Klarinet Archive - Posting 000577.txt from 2005/03

From: "Keith" <100012.1302@-----.com>
Subj: [kl] RE: klarinet Digest 23 Mar 2005 09:15:00 -0000 Issue 5895
Date: Wed, 23 Mar 2005 05:47:51 -0500

You have it! I think this is the key. The perception of higher frequencies
diminishes severely with age. At my advanced age I will hear mostly dark
tones. But to my friend Dan, who is as old as Methuselah and probably taught
him how to cook pizza, ALL clarinet sounds are dark, lugubrious, treacly,
chocolate-fudgy, crude-oily, tarry and asphalty. He couldn't perceive a
bright, edgy, rapier, cutting-and-thrusty sound if you played it into his
ear in a bathroom. On an eefer. No wonder he denies the meaning of such
terms! As well ask a blind man to distinguish between red and blue!

As a scientist, and even a metrologist, I deny that I understand anything
that I cannot measure, and I will keep trying to measure things not measured
before. But as a teacher and a student, I am aware of the power of imprecise
analogy and metaphor to reach into minds and set them on a new path.

For example, I know very well the scientific use of the word "focus". In
these terms, the phrase a "focused tone" means little or nothing. But as a
metaphor it is valuable to me in tone production, in a way that "spin the
air", and other metaphors, are not. That's just personal and others will
find the opposite. Finding the right metaphor to reach the individual is a
powerful part of teaching.

So it does not matter a stale pepperoni whether a committee of fifty
clarinettists agree on the usage of bright and dark. If it improves the
sound of an individual in a certain piece of music it can be useful. A
teacher might say "for this piece, you need a brighter, more edgy sound",
and, as Tony suggests, the student would experiment with embouchure, reed
and oral cavities so as to emphasize higher partials.

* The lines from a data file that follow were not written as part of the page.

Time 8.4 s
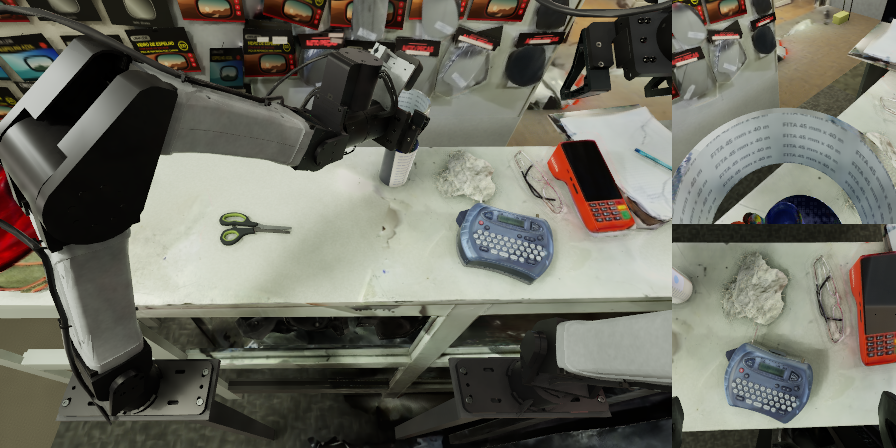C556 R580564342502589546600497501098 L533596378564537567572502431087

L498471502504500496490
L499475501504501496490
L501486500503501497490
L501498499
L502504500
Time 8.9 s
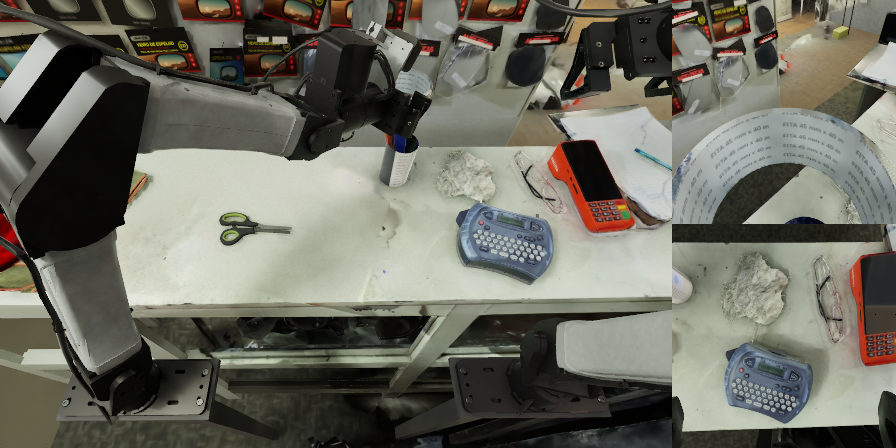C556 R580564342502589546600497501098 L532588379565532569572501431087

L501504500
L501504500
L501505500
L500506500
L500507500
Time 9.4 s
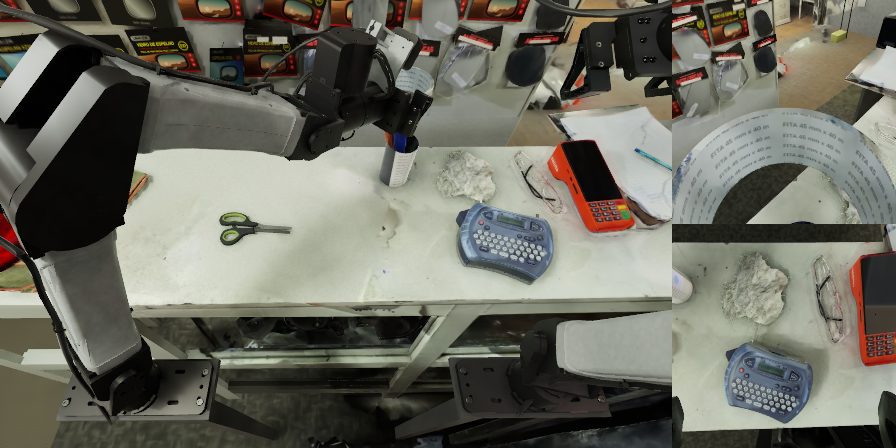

Of course, s/he could also say "I want you to produce more higher partials
in this piece". To which the response might be a certain lack of focus ....

Keith Bowen

> Date: Tue, 22 Mar 2005 20:18:43 -0800
> To: klarinet@-----.org
> From: ormo2ndtoby@-----.net (Ormondtoby Montoya)
> Subject: RE: [kl] that nice dark sound
> Message-ID: <26744-4240EE23-5861@-----.net>
>
> Thank you, Dave, for the thorough and understandable explanation! It
> answers (for me, at least) a number of questions about the
> potential for 'brightness' or 'darkness' to be influenced by
> the recording technique and equipment.
>
> I've wondered (and probably there's no practical answer to this
> question) whether the perception of 'darkness' and
> 'brightness' can be a combination of multiple factors ---
> such that two people can arrive at different conclusions
> because one of them hears 'factor-A' more intensely than the
> other person does, and vice versa for the 'factor-B'.
>
> For example --- this is for the sake of illustration, this is
> not a hypothesis! --- one factor could be the ratio of low
> partials, and another factor could be the smoothness (or
> slope) of each partial's
> ascent toward its peak. Thus one person might equate smooth
> curves on
> a graph with 'dark' while another person might equate
> preponderance of low partials with 'dark', and the two of
> them might never agree on a tone's description if it both was
> smooth and emphasized high partials.
>
> This is much the same reason that I chose "love" for my
> analogy, since the emotion of "love" (and hence its
> definition) is clearly driven by many different factors, some
> of which are contradictory and many of which have different
> effects on different people.
>
> Thanks again for explaining the electronic part, Dave.